Data visualisation (or DataViz, the graphic representation of data) is a very powerful tool to make information easy and attractive to inquisitive readers.
My journey in coding for data visualizations is rather recent, yet I have much experience in graphic design for science communications. In my opinion, the art of data visualization requires more than simply applying a code on Python, R, or whatever the platform used, to a bunch of data. It requires a deep sense of aesthetics and knowledge in the area the data belongs to, in order to create the most functional visual representation.
This year, the Central European University took the initiative of exhibiting cutting edge data visualizations to communicate findings on behavioral or social research. The event, known as Data Stories, calls for artists and data scientists to present their creative visualizations. I participated in this fantastic opportunity to share my creative work on data science. What I did was to take one simple question about leadership in perfoming arts, and I called my work: “Beyond ballet: the leading creators of our favorite ballets”.
This project consisted of collecting structured data from the Wikidata about ballet creators: composers, choreographers, librettists and costume designers.
A collaboration is defined as artists that appear as co-creators of the same work of ballet.
With this information, I reconstructed the collaboration network of ballet creators and used objective network metrics to determine the influential power of each artist within the network. This would give me the names of leading ballet creators.
The methodological part of data processing was very straightforward, given my previous works on network visualization. Yet the whole creation of the data story was incredibly challenging. I started selecting the most important networks I wanted to show. I carefully selected nodes’ colors to make it easily differentiable by artists type and communities.
Once I had my network selection, I exported the png files and explored different backgrounds trying not to lose any detail that contributes to accurately understand the collaboration network of ballet creators.
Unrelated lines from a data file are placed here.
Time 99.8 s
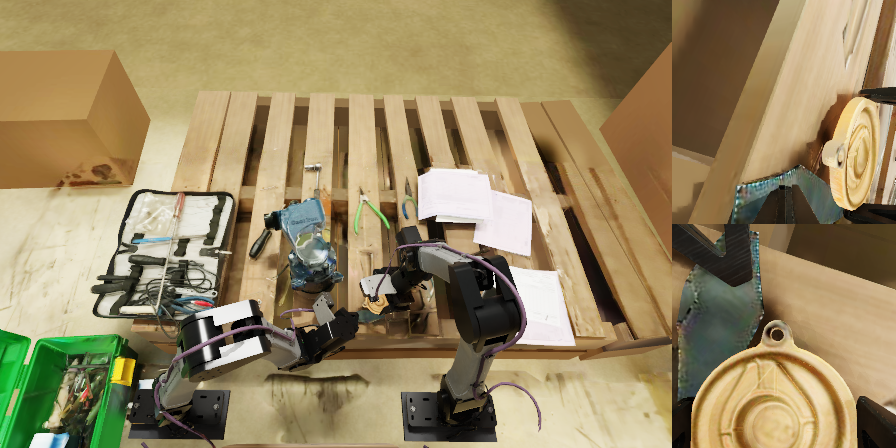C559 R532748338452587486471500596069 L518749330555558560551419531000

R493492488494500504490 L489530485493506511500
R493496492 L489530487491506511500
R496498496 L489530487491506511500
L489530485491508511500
Since I wanted to emphasize network properties, I selected a clear color. Snow white was not the option, neither black swan feathers, but one clear tone in between with a soft gradient would be idea.
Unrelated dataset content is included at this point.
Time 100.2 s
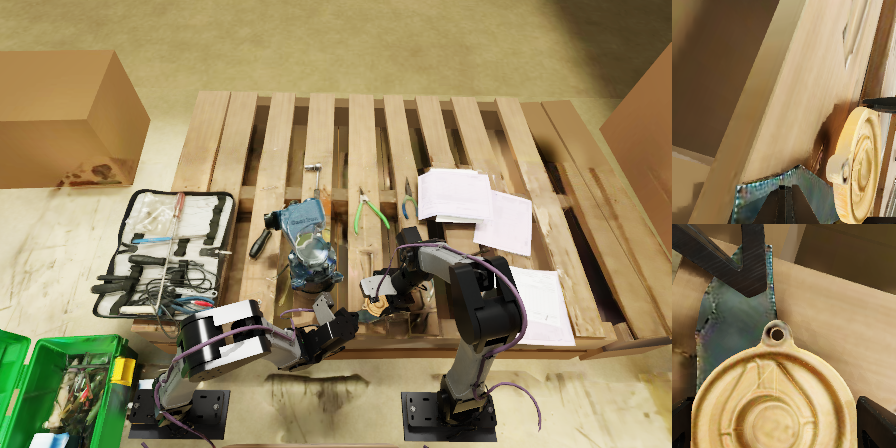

I wanted to complement my data story with an attractive photograph by Karolina Kuras. She secretly sponsors my academic slides with her outstanding photographs… so why not again? I have used the photo of the ballerina in the pentagonal window before, when I did the pitch competition for postgrad students.
The problem with this beautiful image is the need to distribute the information in a symmetric fashion. I did one sketch of how I wanted to organize the information, but putting it into the real canvas was a tough trade-off: there was not enough room to make the information fluid for optimal understanding. The photograph was forcing me to to sacrify clarity of the info display. It was definitely not a go for the data story…
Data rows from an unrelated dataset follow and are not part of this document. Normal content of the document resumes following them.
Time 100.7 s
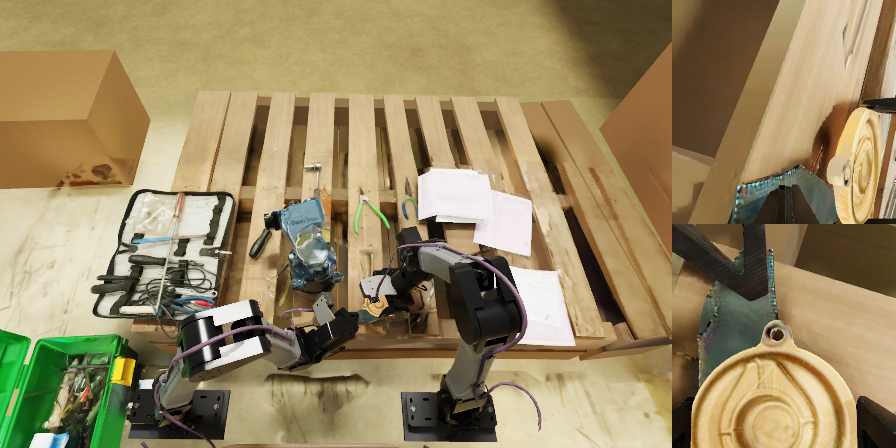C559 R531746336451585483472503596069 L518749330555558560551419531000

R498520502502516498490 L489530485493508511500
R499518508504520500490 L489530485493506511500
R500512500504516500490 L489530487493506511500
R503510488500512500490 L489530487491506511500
I did not give up on the idea of the photograph of the ballerina. Yet I thought that I should first organize the information and data I wanted to convey, then take care of the extra aesthetic elements. I worked in simple white background, managed different typographies and put everything in the right order.
Then, I explored different layers, colors, textures and visual effects to make this data story more appealing. I selected a photograph from Karolina’s professional portfolio (once again!) to inspire the beauty and subtlety of ballet. I ended up with a minimalistic data story, good enough to be exhibited at seventh edition of the Data Stories, Research Visualization Exhibition at CEU Budapest.